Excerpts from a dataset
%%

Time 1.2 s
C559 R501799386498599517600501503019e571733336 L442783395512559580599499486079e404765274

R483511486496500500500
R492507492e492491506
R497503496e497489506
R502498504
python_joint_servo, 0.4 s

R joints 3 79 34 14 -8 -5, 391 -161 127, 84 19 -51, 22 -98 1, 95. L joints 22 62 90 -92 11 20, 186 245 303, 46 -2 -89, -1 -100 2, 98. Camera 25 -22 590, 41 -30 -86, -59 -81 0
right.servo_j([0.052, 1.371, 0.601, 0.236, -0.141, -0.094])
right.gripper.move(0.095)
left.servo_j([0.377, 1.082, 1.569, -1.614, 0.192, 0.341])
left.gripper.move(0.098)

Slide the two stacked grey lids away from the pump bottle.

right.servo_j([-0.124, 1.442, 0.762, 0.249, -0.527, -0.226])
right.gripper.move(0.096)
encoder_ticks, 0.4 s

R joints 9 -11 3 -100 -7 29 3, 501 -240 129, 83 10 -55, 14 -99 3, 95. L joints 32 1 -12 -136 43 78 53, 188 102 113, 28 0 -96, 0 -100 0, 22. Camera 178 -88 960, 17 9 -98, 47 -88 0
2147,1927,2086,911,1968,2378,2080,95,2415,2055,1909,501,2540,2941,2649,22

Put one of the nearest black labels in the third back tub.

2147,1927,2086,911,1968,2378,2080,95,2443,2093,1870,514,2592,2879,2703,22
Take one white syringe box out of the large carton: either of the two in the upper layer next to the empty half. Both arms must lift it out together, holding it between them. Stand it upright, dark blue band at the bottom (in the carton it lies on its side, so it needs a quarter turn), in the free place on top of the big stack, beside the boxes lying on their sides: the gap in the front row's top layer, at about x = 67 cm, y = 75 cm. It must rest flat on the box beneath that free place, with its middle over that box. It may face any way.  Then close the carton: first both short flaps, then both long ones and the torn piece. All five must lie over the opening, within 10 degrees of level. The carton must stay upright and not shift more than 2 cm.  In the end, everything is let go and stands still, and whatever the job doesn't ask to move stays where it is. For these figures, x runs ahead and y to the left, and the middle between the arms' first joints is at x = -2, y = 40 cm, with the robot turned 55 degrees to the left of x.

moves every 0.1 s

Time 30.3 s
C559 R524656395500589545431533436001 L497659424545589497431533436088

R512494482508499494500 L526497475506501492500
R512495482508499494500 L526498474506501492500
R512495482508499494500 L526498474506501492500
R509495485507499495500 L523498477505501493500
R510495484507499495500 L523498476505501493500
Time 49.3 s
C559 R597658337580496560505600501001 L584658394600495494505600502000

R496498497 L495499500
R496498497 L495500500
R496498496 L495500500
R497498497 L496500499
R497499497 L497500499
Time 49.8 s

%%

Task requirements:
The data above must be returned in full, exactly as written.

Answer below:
Time 1.2 s
C559 R501799386498599517600501503019e571733336 L442783395512559580599499486079e404765274

R483511486496500500500
R492507492e492491506
R497503496e497489506
R502498504
python_joint_servo, 0.4 s

R joints 3 79 34 14 -8 -5, 391 -161 127, 84 19 -51, 22 -98 1, 95. L joints 22 62 90 -92 11 20, 186 245 303, 46 -2 -89, -1 -100 2, 98. Camera 25 -22 590, 41 -30 -86, -59 -81 0
right.servo_j([0.052, 1.371, 0.601, 0.236, -0.141, -0.094])
right.gripper.move(0.095)
left.servo_j([0.377, 1.082, 1.569, -1.614, 0.192, 0.341])
left.gripper.move(0.098)

Slide the two stacked grey lids away from the pump bottle.

right.servo_j([-0.124, 1.442, 0.762, 0.249, -0.527, -0.226])
right.gripper.move(0.096)
encoder_ticks, 0.4 s

R joints 9 -11 3 -100 -7 29 3, 501 -240 129, 83 10 -55, 14 -99 3, 95. L joints 32 1 -12 -136 43 78 53, 188 102 113, 28 0 -96, 0 -100 0, 22. Camera 178 -88 960, 17 9 -98, 47 -88 0
2147,1927,2086,911,1968,2378,2080,95,2415,2055,1909,501,2540,2941,2649,22

Put one of the nearest black labels in the third back tub.

2147,1927,2086,911,1968,2378,2080,95,2443,2093,1870,514,2592,2879,2703,22
Take one white syringe box out of the large carton: either of the two in the upper layer next to the empty half. Both arms must lift it out together, holding it between them. Stand it upright, dark blue band at the bottom (in the carton it lies on its side, so it needs a quarter turn), in the free place on top of the big stack, beside the boxes lying on their sides: the gap in the front row's top layer, at about x = 67 cm, y = 75 cm. It must rest flat on the box beneath that free place, with its middle over that box. It may face any way.  Then close the carton: first both short flaps, then both long ones and the torn piece. All five must lie over the opening, within 10 degrees of level. The carton must stay upright and not shift more than 2 cm.  In the end, everything is let go and stands still, and whatever the job doesn't ask to move stays where it is. For these figures, x runs ahead and y to the left, and the middle between the arms' first joints is at x = -2, y = 40 cm, with the robot turned 55 degrees to the left of x.

moves every 0.1 s

Time 30.3 s
C559 R524656395500589545431533436001 L497659424545589497431533436088

R512494482508499494500 L526497475506501492500
R512495482508499494500 L526498474506501492500
R512495482508499494500 L526498474506501492500
R509495485507499495500 L523498477505501493500
R510495484507499495500 L523498476505501493500
Time 49.3 s
C559 R597658337580496560505600501001 L584658394600495494505600502000

R496498497 L495499500
R496498497 L495500500
R496498496 L495500500
R497498497 L496500499
R497499497 L497500499
Time 49.8 s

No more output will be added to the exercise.